Jane frowned. "Knowing CBI hired me is odd."
"One more thing. She asked if Virgil knew why you'd been off the radar during the previous year. She told him you'd been in an insane asylum and wished him luck."
Jane straightened, suddenly tense and uneasy. "Why would the FBI track me, why would it care? How could it know about the asylum? Other than Sophie, no one knew I planned to hunt down Red John and kill him. Even if the FBI knew, why would anyone take me seriously? I didn't have credentials or a track record back then."
"I can't believe the FBI tracks all the relatives of Red John's victims. And if it doesn't track everyone, why you? Anyhow, set that aside, too. Here's something else that keeps bothering me–and you, too, if I remember. Why the hell is Homeland Security interested in a local–or at most, regional–serial killer? I keep asking Kirkland and never get an answer."
"He is one of my seven Red John suspects," Jane said quietly.
"Jane, we've made a fundamental assumption that may–or may not–be justified. We keep assuming Red John is an individual psychopath. Even if he has a network of friends, we think of him as one person. What if Red John isn't a private party but part of an organization?"
"Go on."
"What if Red John is–or was-with the CIA or some similar agency? He could have a loyal following in the agency. Maybe another agency faction is fighting him. Since the 9‑11 attack, all the Federal intelligence agencies are under Homeland Security. We had that kind of inter-agency fighting between the CBI and FBI after the FBI botched our Red John operation."
"I've thought along those lines myself, Lisbon. There isn't enough evidence to go anywhere with the idea, though."
"Not so far although Minelli's information about Shultz is consistent. It would explain a lot if it were true. Red John has wide access at high levels. He seems to have unlimited resources. And I keep wondering why Bertram is so willing to work with Homeland Security, trusting them over his own CBI agents. We would have kept Jason Lennon except for Bertram's cooperation."
"Again, that assumes Bertram isn't Red John. –I'm bothered by how a psychopath commands such absolute loyalty. Several Red John disciples have willingly died for him. That kind of devotion is more typical of religious zealots or military and intelligence agents.

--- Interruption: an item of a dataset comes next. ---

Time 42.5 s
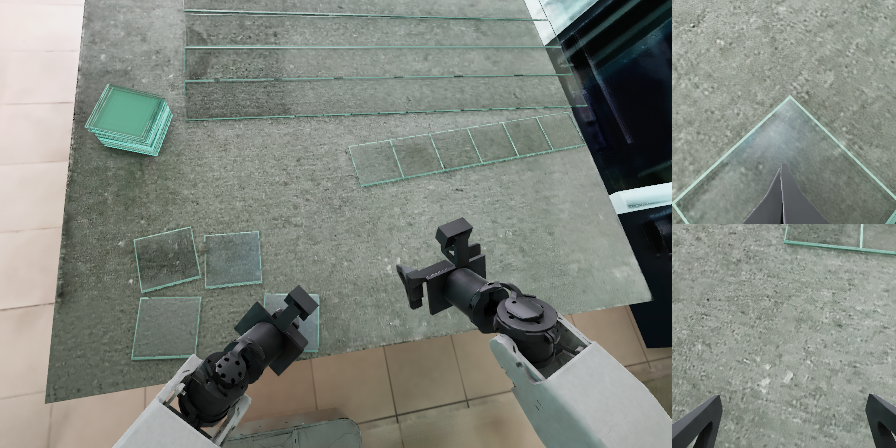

Red John attracts recruits by giving them something they want but, even so, dying for him is a big leap. And how does he attract normal people when he kills innocent women with such a heinous m.o.?"

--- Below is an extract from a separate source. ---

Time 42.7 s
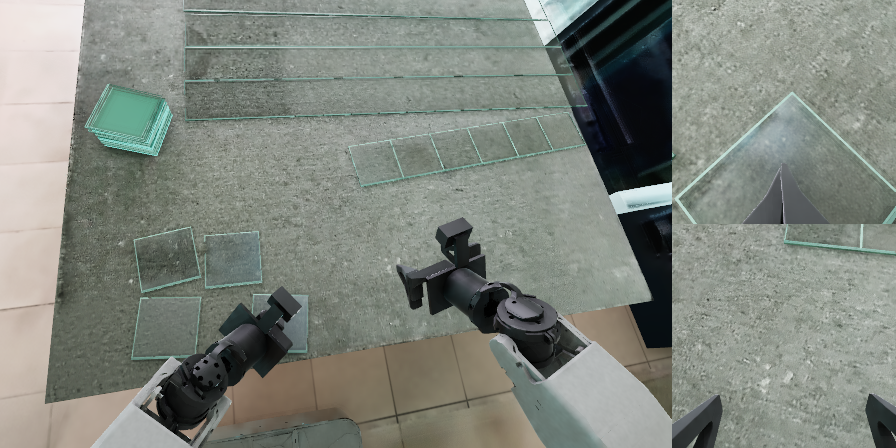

"Maybe none are normal. Gottleib seemed normal, but she helped kill Eileen to steal the baby. Jason Lennon seemed normal when we interviewed him as a shelter trustee. He turned out to be a monster. Ditto, Timothy and Sally Carter. Dumar was clearly unbalanced. I don't know about Gupta and the others."
Jane took a deep breath and let it out slowly. "I don't know what to make of this, but it's certainly worth thinking about. The Minelli stuff puts it beyond idle speculation." He looked at Lisbon with new appreciation. "You surprise me, Teresa. Usually you try to curb my wild conjectures. Good thinking outside the box."

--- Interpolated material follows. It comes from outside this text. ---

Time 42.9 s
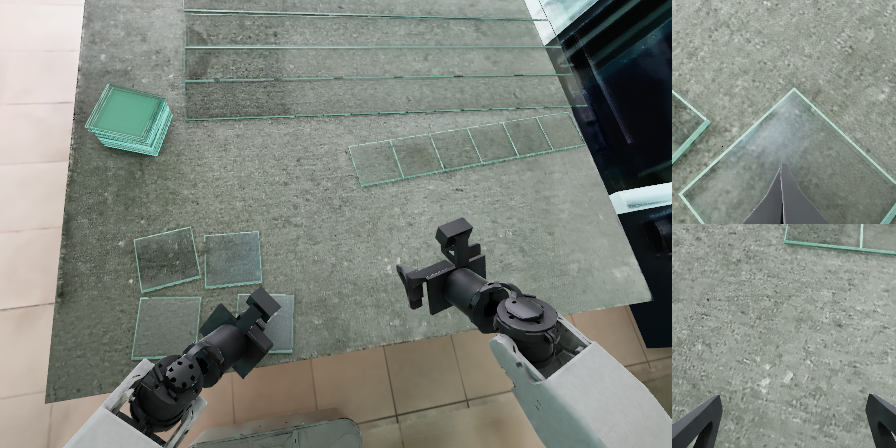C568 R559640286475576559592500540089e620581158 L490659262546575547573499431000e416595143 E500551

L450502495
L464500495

"Jane, I'm concerned. Nothing about Red John is a 'normal' homicide case. I believe in following the evidence, wherever it leads. Especially now that Red John's declared open warfare."
"Let me mull this over, see if there are any links to my past. Let's keep these ideas in mind."
She dropped Jane off on her way home. Although worried about the implications, she was pleased by Jane's reaction. It wasn't often anyone offered something he hadn't already considered.